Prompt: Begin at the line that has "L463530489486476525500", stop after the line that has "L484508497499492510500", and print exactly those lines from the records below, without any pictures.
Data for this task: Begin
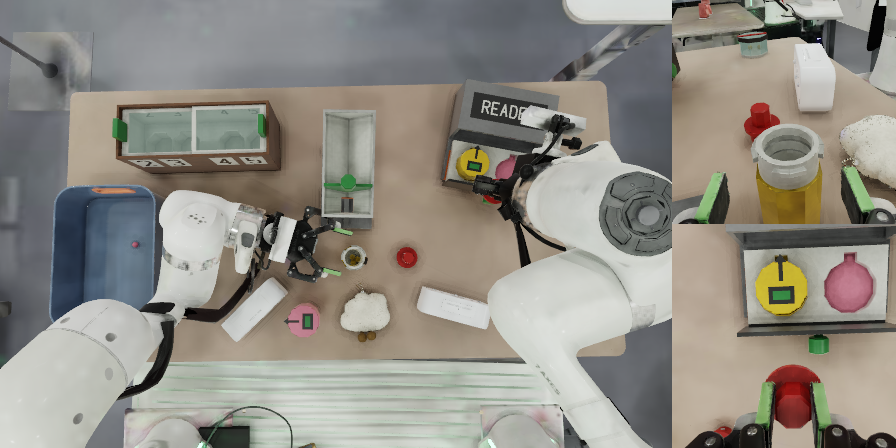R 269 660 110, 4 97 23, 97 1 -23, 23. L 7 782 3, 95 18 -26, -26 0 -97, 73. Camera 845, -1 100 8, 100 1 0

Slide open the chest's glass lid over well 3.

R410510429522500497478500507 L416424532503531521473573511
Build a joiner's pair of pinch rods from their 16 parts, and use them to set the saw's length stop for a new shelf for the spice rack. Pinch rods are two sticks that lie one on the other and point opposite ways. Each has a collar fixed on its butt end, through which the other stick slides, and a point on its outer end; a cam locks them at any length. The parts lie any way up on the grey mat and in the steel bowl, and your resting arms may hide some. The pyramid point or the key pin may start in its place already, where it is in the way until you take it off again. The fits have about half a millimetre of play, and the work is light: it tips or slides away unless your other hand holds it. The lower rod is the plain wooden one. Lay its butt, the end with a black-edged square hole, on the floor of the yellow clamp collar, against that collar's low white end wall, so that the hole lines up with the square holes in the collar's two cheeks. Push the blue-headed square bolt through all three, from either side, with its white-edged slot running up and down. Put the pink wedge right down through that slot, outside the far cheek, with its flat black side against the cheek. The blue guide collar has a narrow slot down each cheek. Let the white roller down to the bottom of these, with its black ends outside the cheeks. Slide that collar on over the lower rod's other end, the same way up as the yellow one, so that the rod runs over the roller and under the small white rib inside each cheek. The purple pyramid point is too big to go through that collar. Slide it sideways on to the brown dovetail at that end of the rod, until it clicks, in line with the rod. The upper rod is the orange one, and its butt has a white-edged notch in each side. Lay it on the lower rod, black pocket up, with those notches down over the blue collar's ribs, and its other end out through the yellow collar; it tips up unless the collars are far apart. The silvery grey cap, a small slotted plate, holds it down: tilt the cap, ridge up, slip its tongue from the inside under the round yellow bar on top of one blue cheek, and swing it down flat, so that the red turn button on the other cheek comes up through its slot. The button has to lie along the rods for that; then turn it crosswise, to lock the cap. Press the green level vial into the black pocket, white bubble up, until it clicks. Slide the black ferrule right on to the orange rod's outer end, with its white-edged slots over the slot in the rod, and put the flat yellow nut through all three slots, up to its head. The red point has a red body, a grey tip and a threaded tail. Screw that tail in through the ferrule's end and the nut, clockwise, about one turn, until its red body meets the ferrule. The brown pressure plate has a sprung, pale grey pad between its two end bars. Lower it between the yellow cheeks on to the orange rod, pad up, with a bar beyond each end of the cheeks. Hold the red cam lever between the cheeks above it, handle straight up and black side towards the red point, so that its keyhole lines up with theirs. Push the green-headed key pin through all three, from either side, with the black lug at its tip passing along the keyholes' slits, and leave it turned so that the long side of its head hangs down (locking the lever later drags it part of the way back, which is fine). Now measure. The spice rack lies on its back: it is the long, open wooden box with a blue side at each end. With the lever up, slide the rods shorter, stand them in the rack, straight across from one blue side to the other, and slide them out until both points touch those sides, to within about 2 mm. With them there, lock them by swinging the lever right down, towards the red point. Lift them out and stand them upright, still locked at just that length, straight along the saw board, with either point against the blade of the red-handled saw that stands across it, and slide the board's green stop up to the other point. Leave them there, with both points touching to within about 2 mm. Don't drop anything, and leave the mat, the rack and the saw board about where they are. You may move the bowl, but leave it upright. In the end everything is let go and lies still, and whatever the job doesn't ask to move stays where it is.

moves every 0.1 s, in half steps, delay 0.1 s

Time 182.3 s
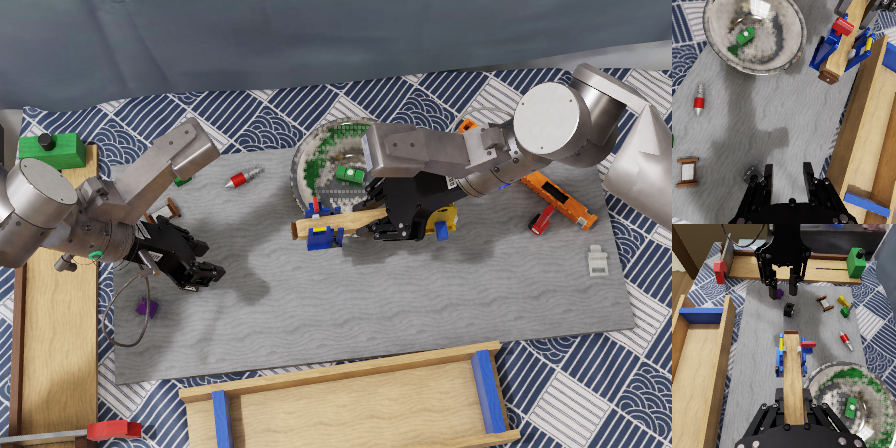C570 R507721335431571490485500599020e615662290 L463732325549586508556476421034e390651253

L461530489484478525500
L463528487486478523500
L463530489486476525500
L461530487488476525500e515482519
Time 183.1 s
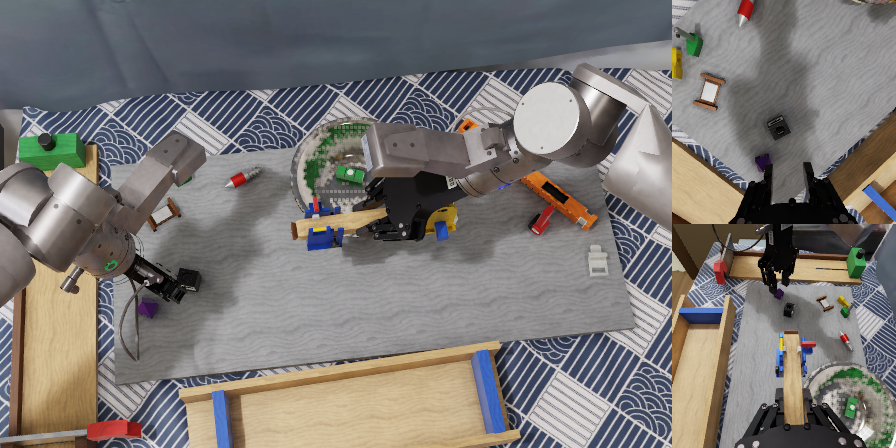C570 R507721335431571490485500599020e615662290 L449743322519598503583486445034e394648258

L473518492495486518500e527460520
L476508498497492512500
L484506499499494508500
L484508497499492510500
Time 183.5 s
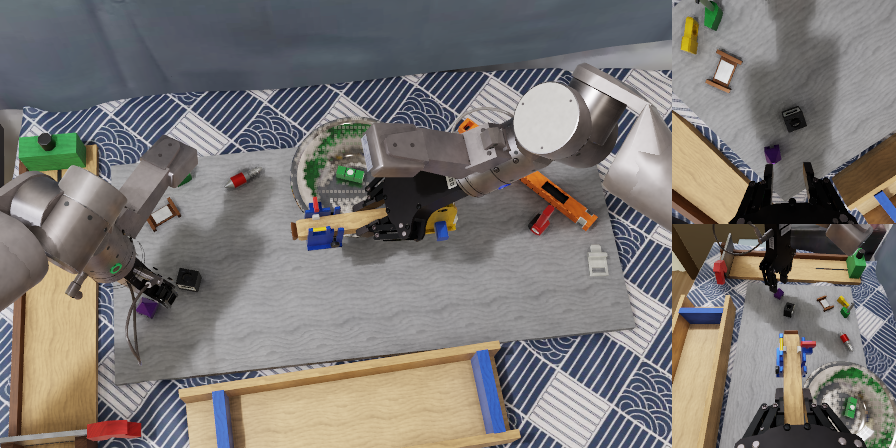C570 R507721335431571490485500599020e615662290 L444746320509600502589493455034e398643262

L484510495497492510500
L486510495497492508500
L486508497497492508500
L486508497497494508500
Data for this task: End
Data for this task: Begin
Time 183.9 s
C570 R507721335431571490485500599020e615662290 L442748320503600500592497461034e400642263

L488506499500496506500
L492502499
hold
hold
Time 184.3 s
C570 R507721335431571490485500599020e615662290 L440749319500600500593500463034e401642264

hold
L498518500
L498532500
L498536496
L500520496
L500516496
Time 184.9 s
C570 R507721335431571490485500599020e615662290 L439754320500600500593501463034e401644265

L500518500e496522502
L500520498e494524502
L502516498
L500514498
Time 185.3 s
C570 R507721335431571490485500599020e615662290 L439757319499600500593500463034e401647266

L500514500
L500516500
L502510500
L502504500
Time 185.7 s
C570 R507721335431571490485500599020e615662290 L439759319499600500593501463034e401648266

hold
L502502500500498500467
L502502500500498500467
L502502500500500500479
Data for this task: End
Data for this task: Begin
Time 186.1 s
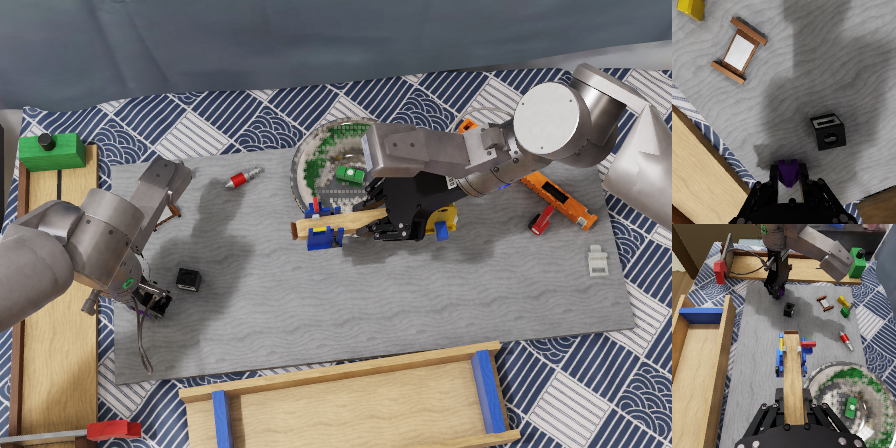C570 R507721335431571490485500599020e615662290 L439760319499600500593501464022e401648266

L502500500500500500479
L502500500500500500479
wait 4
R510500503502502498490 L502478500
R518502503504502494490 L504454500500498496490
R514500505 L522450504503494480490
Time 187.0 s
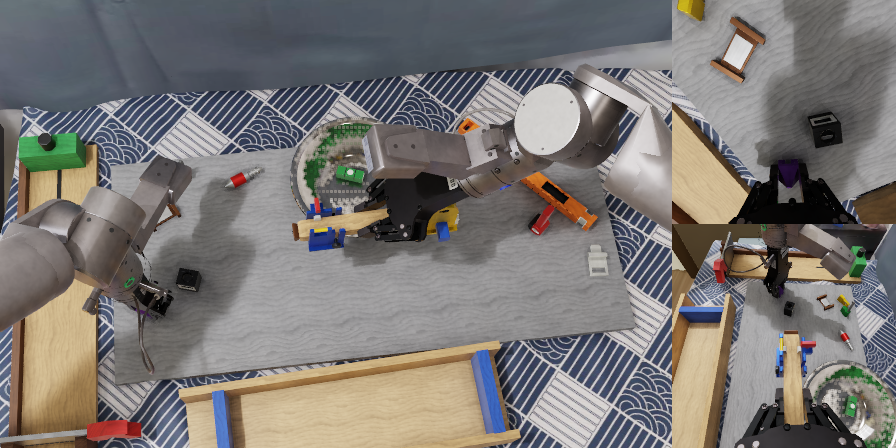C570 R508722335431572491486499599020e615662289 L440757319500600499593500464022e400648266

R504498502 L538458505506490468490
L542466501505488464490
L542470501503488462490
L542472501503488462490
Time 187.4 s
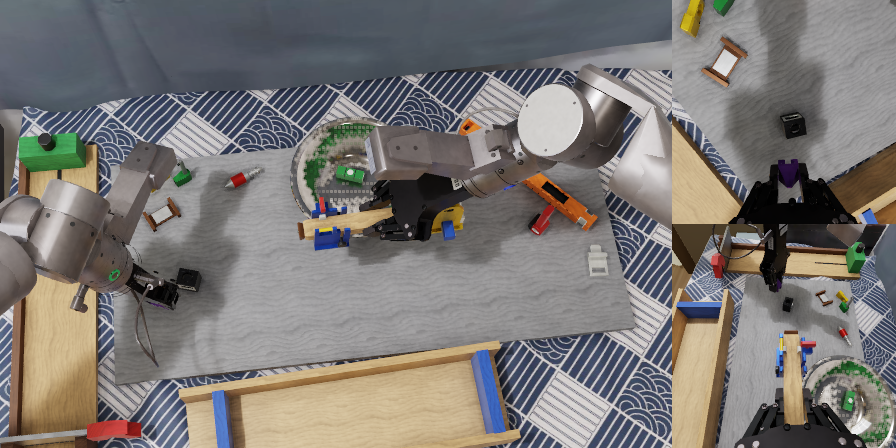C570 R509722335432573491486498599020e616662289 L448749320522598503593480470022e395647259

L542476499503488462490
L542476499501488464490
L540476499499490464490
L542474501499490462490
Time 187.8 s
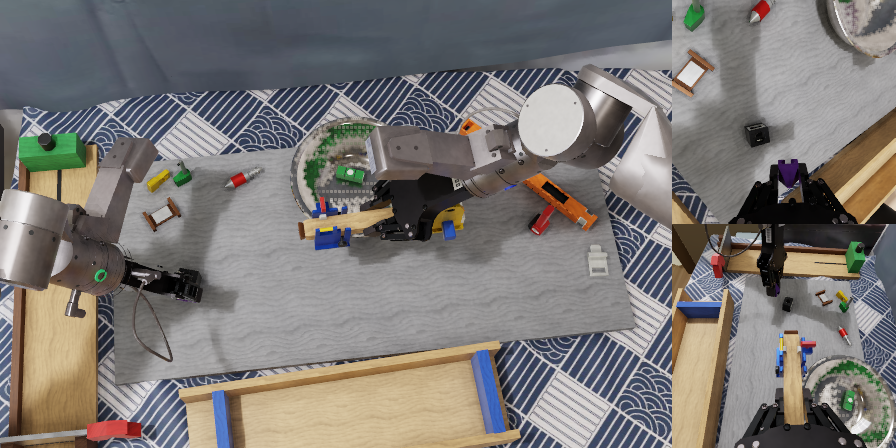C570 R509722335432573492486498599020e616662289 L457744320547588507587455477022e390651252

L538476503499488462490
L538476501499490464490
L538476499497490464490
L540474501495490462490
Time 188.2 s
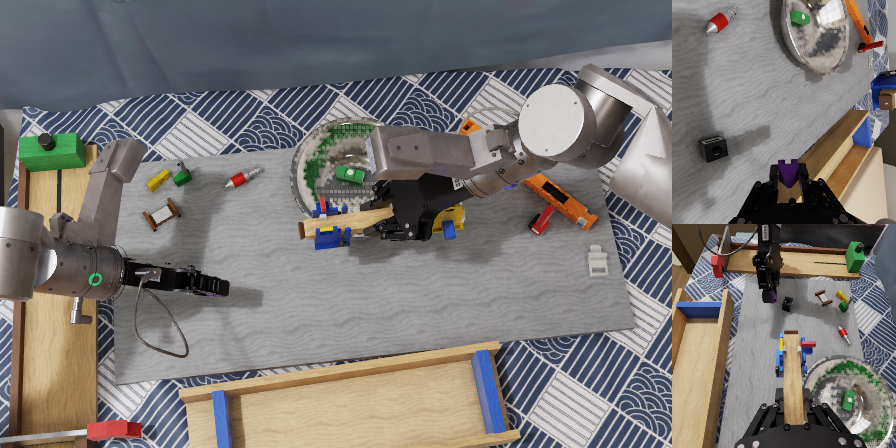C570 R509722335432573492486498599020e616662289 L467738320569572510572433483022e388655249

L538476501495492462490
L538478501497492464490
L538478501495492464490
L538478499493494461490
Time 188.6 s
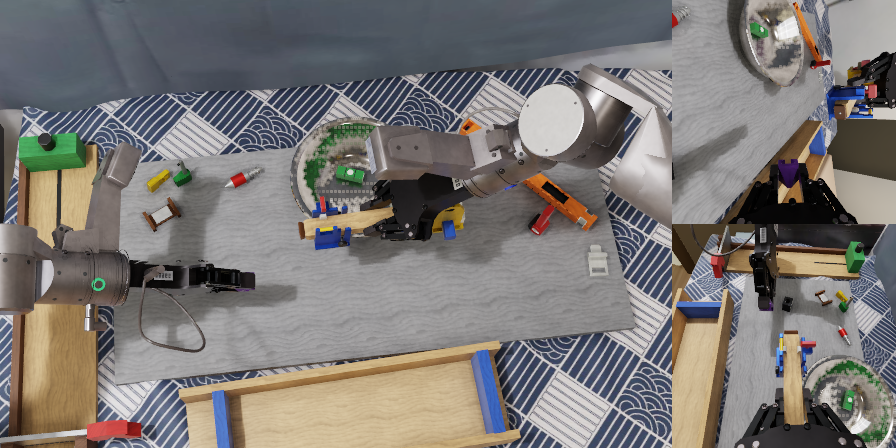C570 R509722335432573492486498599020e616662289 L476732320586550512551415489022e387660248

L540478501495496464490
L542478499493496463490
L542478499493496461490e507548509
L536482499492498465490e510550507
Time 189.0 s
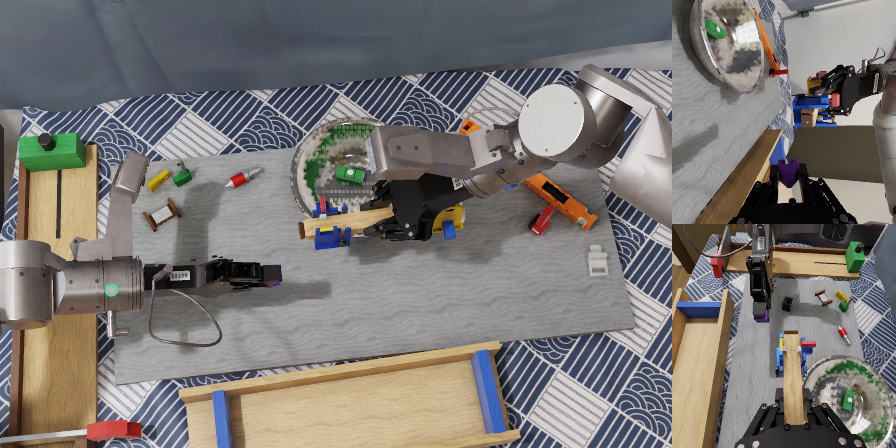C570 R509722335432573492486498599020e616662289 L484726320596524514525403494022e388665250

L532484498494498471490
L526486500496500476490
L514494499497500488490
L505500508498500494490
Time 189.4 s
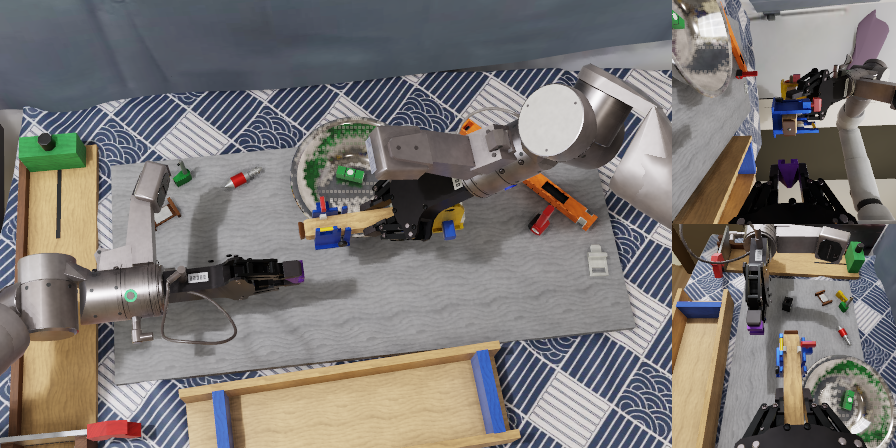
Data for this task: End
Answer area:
L463530489486476525500
L461530487488476525500e515482519
Time 183.1 s
C570 R507721335431571490485500599020e615662290 L449743322519598503583486445034e394648258

L473518492495486518500e527460520
L476508498497492512500
L484506499499494508500
L484508497499492510500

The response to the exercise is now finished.